Evolution experiments in the lab mimic natural evolution. The ratio of functional vs silent mutations has also been used to characterize the evolution of viruses under natural selection.
According to the blog post that we are commenting on, there is a strange ratio of silent to functional mutations. How can this be accounted for if it was a natural course of evolution?
Without looking more at the variants themselves and just going by the numbers in the post, it’s entirely plausible. It’s not likely, but plausible.
Mainly because we are talking rare events. If the level of success is 33/3.5 (9.42), we’d expect that 4 (or less) silent variants would happen with a probability of ~ 0.042 (Poisson X <= 4). So, a bit more than a 4% chance. But with millions of people infected, this ratio of S/NS variations would still happen at a pretty high absolute number.
Anytime you look at numbers like these, remember with a big denominator, even rare events are expected to happen.
If it was the case that the absolute number mattered, we would be able to sample different "Omicron-like" variants and observe various ratios such as 33N/10S, 33N/15S, etc. mutations. But according to the data presented, we don't: We only see a single (kind of) Omicron, the one with (about) 33N/4S mutations, presumably spilling over by a single event, so I don't see how your conclusion follows.
There are two different (and independent) forces at play here: mutation and natural selection.
The question is, given a known ratio of 3.5 NS/S, what is the likelihood that there would be only 4 non-silent mutations in any random strain (like omicron)? What the mutations are is irrelevant to this question. (I will use mutations and variants interchangeably below, but both mean a single change in the genetic code for the virus).
Because we are dealing with integer counts, you can’t really have 3.5 mutations. You can only have 1, 2, 3, etc. So, 3.5 is just the average of all ratios. When dealing with count data like this, the Poisson distribution is what you use. When you have 33 non-silent mutations, you could have 1, 2, 3, etc silent mutations. We’d expect to see 9.4 (33/3.5), but you can’t have 0.4 of a mutation, only integers.
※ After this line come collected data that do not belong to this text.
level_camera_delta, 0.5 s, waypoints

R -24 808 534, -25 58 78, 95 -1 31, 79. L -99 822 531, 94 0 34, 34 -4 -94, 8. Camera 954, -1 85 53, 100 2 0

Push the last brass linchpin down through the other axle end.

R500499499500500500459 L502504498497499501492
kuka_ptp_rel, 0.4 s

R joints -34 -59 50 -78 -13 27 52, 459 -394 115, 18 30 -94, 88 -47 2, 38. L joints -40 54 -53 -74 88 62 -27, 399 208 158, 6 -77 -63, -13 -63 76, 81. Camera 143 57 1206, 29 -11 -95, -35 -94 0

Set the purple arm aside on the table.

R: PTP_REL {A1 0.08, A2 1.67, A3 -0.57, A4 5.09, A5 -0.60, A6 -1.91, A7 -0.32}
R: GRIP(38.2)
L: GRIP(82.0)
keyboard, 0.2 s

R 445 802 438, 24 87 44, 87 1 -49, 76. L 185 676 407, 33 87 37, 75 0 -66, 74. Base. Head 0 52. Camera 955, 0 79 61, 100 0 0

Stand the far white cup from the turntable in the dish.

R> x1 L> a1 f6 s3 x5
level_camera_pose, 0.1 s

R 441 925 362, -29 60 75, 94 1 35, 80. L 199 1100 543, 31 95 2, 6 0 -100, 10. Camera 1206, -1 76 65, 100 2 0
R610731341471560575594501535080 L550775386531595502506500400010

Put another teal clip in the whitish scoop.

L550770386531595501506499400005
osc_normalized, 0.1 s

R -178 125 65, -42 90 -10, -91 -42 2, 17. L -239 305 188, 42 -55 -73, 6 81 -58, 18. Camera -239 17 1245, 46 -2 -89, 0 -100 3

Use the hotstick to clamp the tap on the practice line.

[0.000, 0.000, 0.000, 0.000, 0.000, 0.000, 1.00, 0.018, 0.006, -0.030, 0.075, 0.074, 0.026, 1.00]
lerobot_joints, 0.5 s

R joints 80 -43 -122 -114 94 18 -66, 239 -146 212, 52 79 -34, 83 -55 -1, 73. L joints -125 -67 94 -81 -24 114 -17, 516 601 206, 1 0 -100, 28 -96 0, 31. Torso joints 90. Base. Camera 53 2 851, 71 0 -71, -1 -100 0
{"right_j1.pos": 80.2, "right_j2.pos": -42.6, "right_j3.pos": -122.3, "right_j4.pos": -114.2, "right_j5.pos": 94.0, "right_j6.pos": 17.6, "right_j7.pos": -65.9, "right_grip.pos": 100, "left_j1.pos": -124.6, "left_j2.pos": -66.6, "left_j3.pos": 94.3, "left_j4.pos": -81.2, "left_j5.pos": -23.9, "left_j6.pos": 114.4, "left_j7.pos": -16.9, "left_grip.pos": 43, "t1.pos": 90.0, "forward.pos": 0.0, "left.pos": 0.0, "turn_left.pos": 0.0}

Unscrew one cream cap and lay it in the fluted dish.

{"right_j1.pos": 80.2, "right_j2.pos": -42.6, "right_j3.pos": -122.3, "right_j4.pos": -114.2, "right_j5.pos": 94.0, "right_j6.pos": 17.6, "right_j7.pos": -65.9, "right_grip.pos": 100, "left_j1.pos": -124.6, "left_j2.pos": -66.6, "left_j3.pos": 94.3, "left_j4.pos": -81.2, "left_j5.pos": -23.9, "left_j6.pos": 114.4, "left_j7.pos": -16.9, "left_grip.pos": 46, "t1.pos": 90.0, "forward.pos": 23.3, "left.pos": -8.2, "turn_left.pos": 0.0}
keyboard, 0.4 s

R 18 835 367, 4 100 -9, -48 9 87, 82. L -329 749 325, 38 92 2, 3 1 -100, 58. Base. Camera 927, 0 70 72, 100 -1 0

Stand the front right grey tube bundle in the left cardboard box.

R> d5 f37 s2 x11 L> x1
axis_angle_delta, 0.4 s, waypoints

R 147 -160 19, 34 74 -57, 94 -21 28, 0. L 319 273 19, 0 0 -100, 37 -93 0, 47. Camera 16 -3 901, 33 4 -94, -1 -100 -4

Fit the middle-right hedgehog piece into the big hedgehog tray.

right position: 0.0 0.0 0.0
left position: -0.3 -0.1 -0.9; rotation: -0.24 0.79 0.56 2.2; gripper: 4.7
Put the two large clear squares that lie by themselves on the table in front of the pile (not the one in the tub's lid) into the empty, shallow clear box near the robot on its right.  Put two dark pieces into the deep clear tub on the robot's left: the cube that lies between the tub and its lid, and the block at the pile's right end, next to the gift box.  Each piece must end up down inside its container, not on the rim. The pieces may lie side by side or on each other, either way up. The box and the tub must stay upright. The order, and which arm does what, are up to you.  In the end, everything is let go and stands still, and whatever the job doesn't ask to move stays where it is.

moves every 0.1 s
There is a specific probability associated with each possible value (1,2,3…), and that can be calculated using the Poisson distribution.
You are most likely to see 9 or 10, but all other values are also possible. To calculate how likely you are to see exactly 4 silent variants, you use the Poisson distribution. Again, we will expect that the rate should be 33/3.5 silent variants.
In R, you’d do:
dpois(4, 33/3.5)
[1] 0.02647255
So, if we had 33 nonsilent variants, we’d expect to see exactly 4 silent variants 2.6% of the time. To put this into context, the most likely number of silent mutations is 9, which is expected only 13% of the time.
We normally think in terms of “how likely is it that we’d see 4 or fewer mutations”, so we re-run the test for 0:4 and add them up:
sum(dpois(0:4, 33/3.5))
[1] 0.04211515
Which is how I got a probability of 0.042. And which answers the specific question — if we see 33 non silent mutations in a strain, how likely is it that we would be 4 or fewer silent mutations in the same strain? 4.2% of the time.
Given these numbers, I’d say it is plausible that you’d see this ratio of NS/S mutations occur naturally. It would be rare, but still somewhat expected to occur.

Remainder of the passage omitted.